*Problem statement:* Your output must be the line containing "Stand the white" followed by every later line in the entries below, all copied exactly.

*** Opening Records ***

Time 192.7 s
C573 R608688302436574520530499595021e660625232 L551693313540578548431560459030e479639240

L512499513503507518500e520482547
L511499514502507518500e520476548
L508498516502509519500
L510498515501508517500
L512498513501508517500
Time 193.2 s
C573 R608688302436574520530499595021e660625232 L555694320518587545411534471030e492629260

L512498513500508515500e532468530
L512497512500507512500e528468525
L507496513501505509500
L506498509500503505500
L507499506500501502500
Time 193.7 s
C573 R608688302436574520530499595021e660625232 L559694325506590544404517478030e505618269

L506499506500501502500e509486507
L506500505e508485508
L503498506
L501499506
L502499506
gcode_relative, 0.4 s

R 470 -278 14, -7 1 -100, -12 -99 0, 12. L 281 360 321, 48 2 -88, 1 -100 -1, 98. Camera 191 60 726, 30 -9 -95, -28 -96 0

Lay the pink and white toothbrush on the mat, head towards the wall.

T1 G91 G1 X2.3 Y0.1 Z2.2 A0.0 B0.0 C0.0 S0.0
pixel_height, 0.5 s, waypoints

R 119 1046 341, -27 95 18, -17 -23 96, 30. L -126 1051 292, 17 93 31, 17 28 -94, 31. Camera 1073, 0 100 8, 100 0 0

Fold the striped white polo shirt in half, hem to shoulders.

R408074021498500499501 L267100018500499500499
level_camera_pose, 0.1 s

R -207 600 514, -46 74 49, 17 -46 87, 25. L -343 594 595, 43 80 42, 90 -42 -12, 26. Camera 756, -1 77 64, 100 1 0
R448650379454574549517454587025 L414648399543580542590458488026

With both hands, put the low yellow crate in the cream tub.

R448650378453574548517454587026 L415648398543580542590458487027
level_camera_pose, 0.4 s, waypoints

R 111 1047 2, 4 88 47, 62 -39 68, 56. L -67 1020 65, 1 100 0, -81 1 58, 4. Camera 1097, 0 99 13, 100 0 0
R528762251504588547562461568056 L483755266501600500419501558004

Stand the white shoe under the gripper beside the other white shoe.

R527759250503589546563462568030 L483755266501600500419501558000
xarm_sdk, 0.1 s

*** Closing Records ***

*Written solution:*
Stand the white shoe under the gripper beside the other white shoe.

R527759250503589546563462568030 L483755266501600500419501558000
xarm_sdk, 0.1 s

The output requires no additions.